A Novel Type of PD-L1 Inhibitor rU1 snRNPA From Human-Derived Protein Scaffolds Library

Chuang Ma; Sennan Qiao; Zhiyi Liu; Liang Shan; Chongyang Liang; Meiling Fan; Fei Sun

doi:10.3389/fonc.2021.781046

A Novel Type of PD-L1 Inhibitor rU1 snRNPA From Human-Derived Protein Scaffolds Library

Front Oncol. 2021 Nov 29:11:781046. doi: 10.3389/fonc.2021.781046. eCollection 2021.

Authors

Chuang Ma¹, Sennan Qiao¹, Zhiyi Liu², Liang Shan¹, Chongyang Liang², Meiling Fan³, Fei Sun¹

Affiliations

¹ School of Pharmaceutical Sciences, Jilin University, Changchun, China.
² Institute of Frontier Medical Science, Jilin University, Changchun, China.
³ Jilin Academy of Chinese Medicine Sciences, Changchun, China.

Abstract

Three marketed anti-PD-L1 antibodies almost have severe immune-mediated side effects. The therapeutic effects of anti-PD-L1 chemical inhibitors are not satisfied in the clinical trials. Here we constructed human-derived protein scaffolds library and screened scaffolds with a shape complementary to the PD-1 binding domain of PD-L1. The RNA binding domain of U1 snRNPA was selected as one of potential binders because it had the most favorable binding energies with PD-L1 and conformed to pre-established biological criteria for the screening of candidates. The recombinant U1 snRNPA (rU1 snRNPA) in Escherichia coli exhibits anti-cancer activity in melanoma and breast cancer by reactivating tumor-suppressed T cells in vitro and anti-melanoma activity in vivo.

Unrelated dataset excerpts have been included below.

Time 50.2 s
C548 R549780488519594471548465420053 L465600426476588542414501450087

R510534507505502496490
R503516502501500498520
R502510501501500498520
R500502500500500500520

Considering hydrophobic and electrostatic interactions, three residues were mutated on the interface of U1 snRNPA and PD-L1 complex, and the ranked variants by PatchDock and A32D showed an increased active phenotype. The screening of human-derived protein scaffolds may become the potential development of therapeutic agents.

Keywords: PD-L1; breast cancer; human-derived; inhibitor; melanoma; scaffold.